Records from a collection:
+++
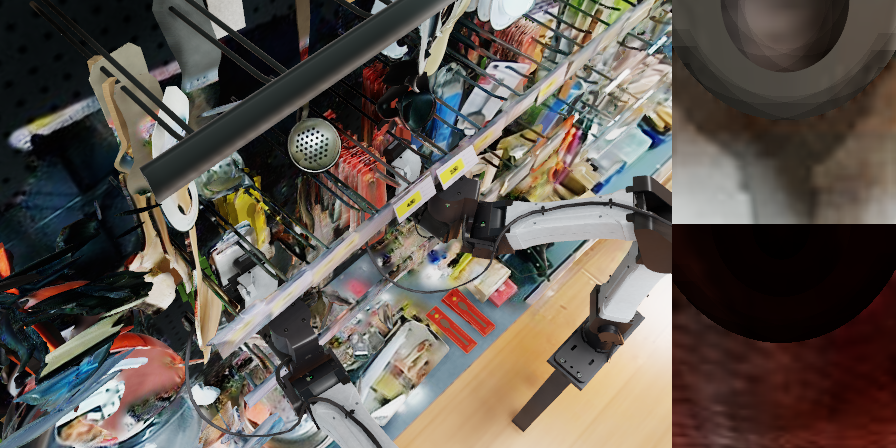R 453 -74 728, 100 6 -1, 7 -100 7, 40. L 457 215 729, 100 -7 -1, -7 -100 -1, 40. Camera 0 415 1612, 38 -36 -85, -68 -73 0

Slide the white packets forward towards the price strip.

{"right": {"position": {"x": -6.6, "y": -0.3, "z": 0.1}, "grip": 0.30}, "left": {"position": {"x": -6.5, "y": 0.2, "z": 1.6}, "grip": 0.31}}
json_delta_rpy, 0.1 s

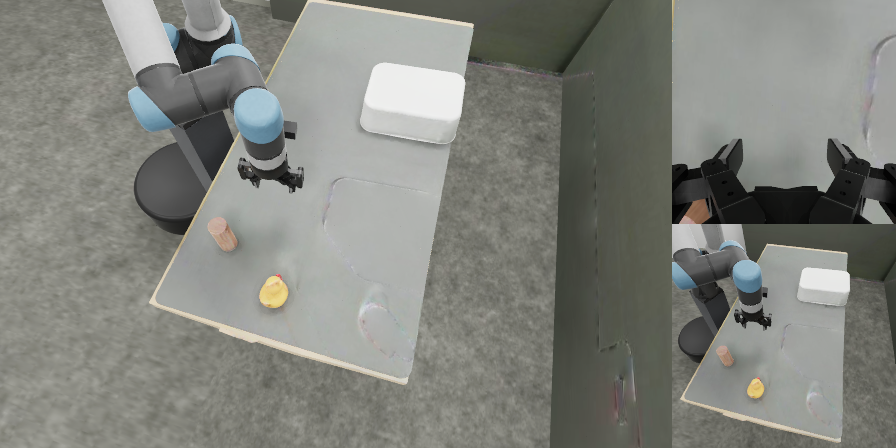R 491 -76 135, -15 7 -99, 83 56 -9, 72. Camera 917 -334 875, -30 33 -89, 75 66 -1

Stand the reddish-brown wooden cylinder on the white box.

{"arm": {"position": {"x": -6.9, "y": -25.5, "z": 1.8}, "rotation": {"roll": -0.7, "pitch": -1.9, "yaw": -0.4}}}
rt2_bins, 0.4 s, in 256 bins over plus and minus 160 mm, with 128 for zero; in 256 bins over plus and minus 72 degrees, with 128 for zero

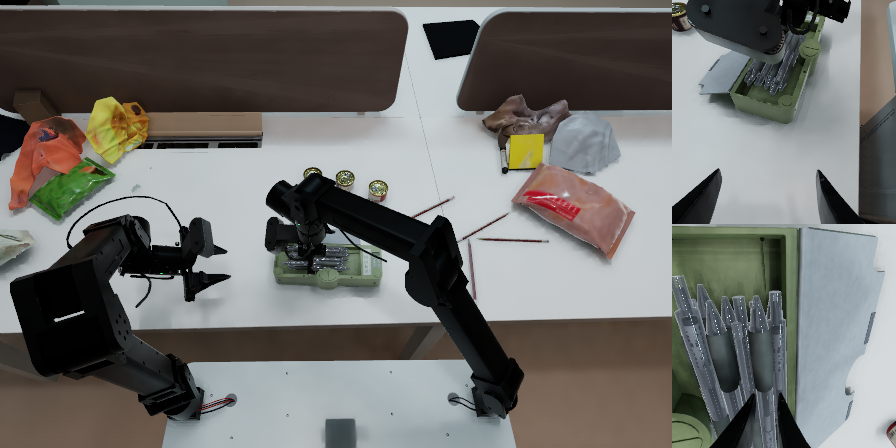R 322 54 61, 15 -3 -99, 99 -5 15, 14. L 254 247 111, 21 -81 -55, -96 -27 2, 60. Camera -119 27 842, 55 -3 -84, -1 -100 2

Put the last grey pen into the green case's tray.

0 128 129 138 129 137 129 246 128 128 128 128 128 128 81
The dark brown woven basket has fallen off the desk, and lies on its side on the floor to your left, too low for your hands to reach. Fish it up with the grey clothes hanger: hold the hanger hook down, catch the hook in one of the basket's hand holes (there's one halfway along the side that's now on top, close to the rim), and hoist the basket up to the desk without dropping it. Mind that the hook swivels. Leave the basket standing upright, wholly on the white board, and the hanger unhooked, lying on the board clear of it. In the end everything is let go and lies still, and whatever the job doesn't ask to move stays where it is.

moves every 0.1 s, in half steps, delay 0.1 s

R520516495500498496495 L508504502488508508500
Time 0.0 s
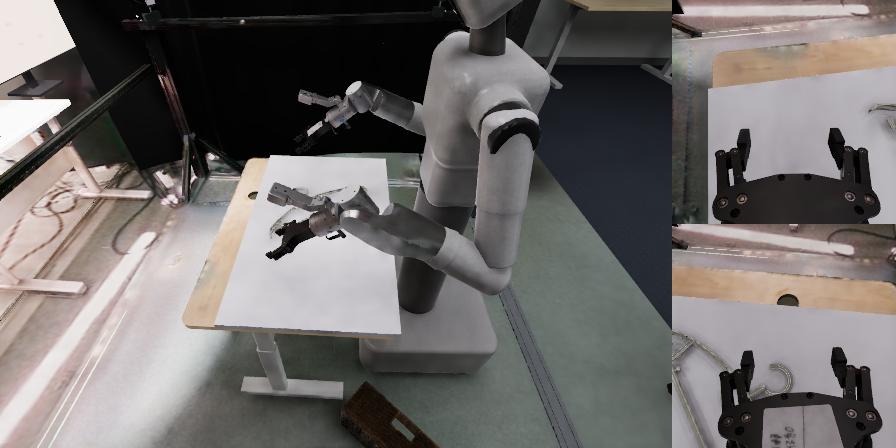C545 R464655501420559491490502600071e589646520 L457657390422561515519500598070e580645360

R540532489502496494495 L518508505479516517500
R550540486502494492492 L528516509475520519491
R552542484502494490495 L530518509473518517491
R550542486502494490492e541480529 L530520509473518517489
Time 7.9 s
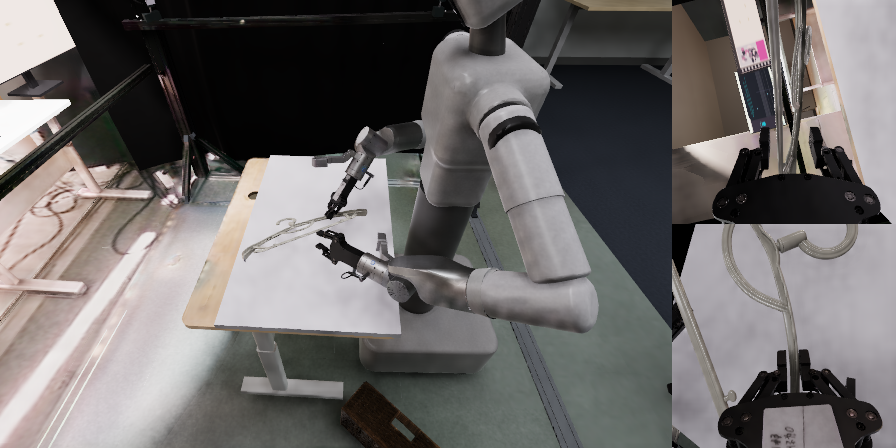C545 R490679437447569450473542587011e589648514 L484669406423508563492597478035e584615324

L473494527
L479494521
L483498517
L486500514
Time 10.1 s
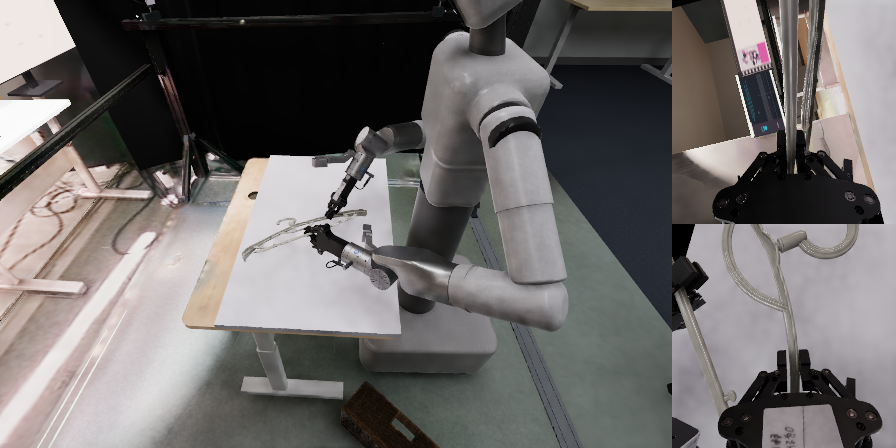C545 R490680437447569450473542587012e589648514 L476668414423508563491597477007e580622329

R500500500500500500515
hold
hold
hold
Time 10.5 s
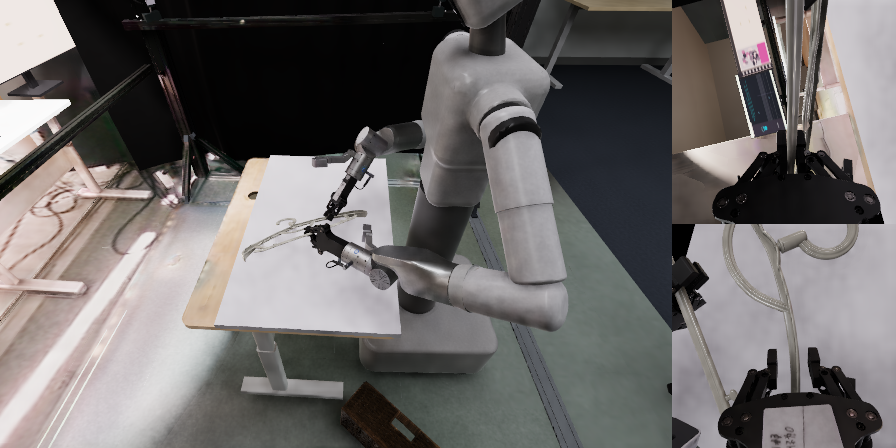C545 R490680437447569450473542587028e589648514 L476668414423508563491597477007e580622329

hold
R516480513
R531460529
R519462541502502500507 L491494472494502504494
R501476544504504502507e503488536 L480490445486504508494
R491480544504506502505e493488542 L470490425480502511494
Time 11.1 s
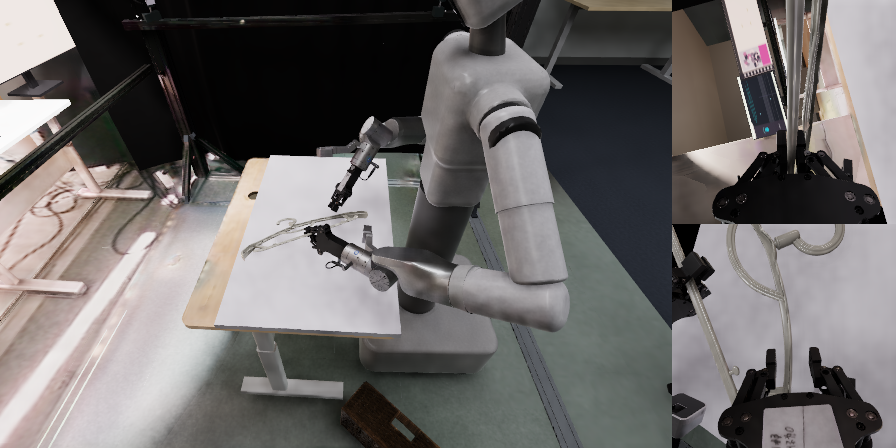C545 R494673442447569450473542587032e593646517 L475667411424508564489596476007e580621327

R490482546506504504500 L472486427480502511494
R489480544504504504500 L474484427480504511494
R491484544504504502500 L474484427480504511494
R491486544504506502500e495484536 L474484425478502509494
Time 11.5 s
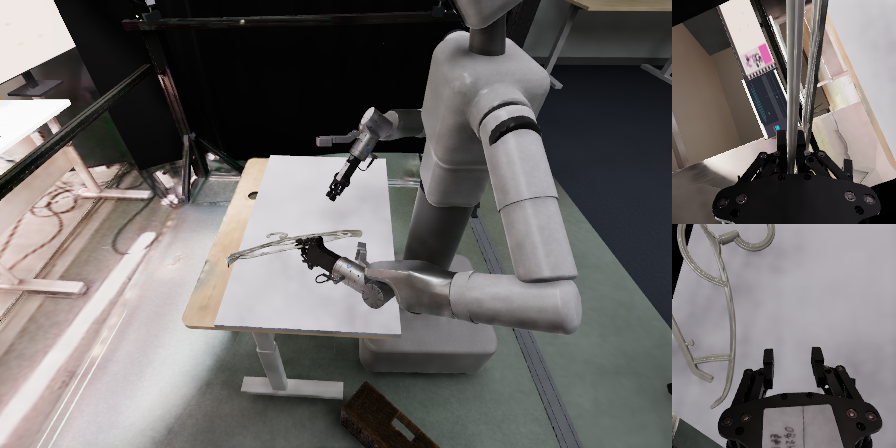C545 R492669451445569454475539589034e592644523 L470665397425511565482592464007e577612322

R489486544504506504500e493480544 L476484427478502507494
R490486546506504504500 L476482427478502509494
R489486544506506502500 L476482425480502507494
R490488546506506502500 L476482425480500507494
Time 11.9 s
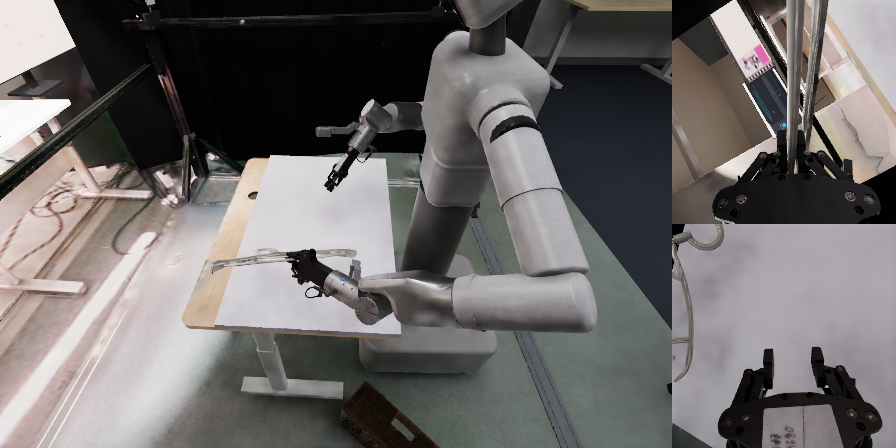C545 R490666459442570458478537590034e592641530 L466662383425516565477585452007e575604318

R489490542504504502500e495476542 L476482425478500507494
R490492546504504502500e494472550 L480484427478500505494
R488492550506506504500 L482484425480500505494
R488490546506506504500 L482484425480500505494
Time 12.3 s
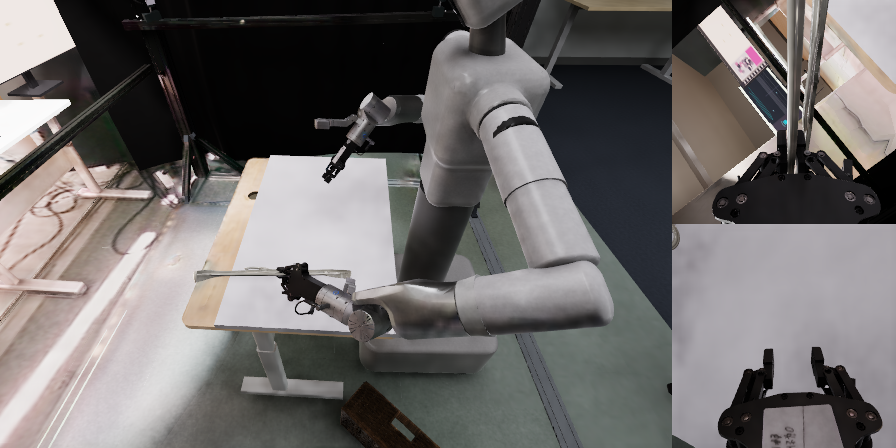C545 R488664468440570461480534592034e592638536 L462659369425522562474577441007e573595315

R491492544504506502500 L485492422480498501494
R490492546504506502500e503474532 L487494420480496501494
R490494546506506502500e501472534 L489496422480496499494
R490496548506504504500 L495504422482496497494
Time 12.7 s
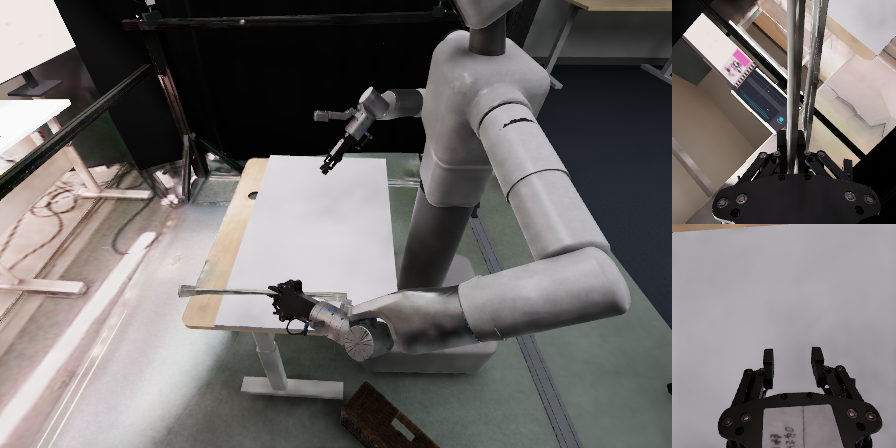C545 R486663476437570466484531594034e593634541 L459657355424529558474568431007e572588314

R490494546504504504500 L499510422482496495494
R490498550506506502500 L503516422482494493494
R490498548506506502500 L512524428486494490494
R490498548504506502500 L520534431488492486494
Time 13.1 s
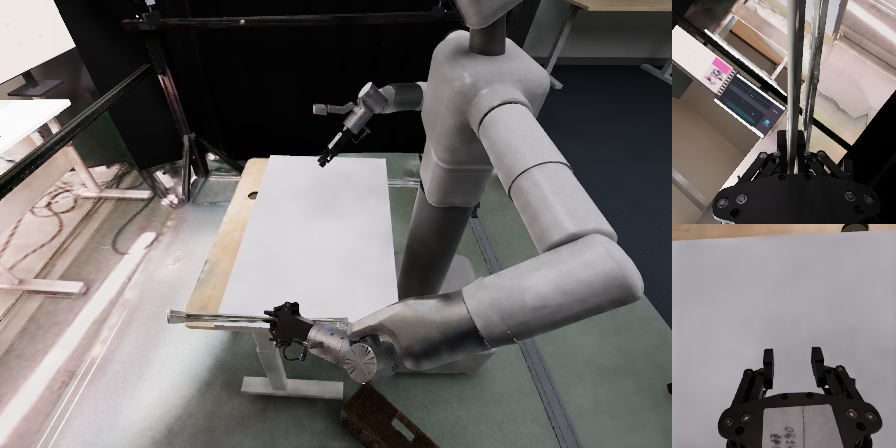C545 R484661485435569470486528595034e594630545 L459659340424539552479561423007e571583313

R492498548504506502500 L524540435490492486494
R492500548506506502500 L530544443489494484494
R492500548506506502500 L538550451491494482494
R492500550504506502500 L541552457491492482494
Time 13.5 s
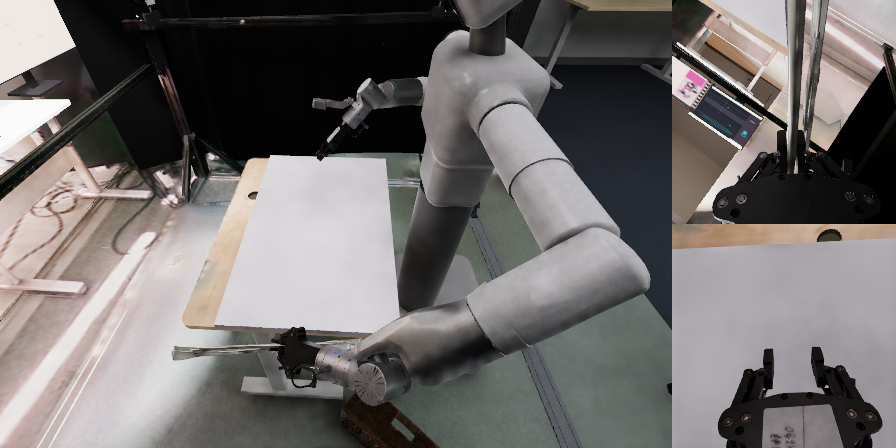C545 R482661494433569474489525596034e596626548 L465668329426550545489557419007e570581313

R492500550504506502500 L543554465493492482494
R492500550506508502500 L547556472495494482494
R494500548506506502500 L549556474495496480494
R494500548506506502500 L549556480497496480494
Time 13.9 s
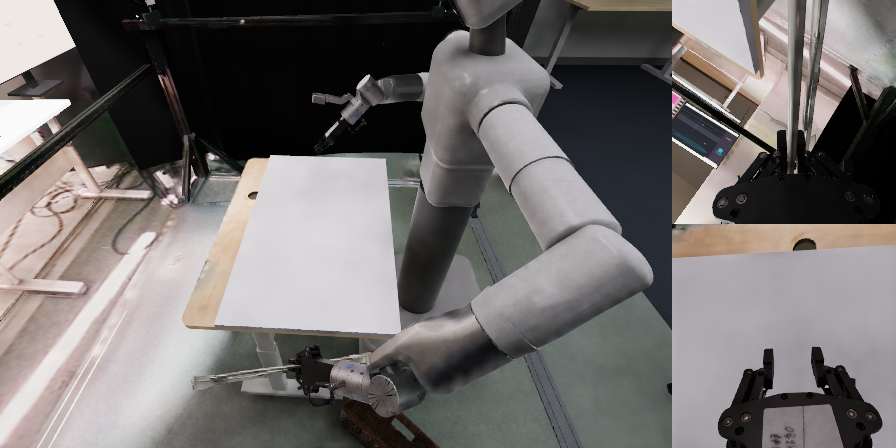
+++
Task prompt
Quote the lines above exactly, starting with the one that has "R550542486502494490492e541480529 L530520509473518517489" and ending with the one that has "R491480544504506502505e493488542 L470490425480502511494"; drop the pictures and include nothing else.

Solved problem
R550542486502494490492e541480529 L530520509473518517489
Time 7.9 s
C545 R490679437447569450473542587011e589648514 L484669406423508563492597478035e584615324

L473494527
L479494521
L483498517
L486500514
Time 10.1 s
C545 R490680437447569450473542587012e589648514 L476668414423508563491597477007e580622329

R500500500500500500515
hold
hold
hold
Time 10.5 s
C545 R490680437447569450473542587028e589648514 L476668414423508563491597477007e580622329

hold
R516480513
R531460529
R519462541502502500507 L491494472494502504494
R501476544504504502507e503488536 L480490445486504508494
R491480544504506502505e493488542 L470490425480502511494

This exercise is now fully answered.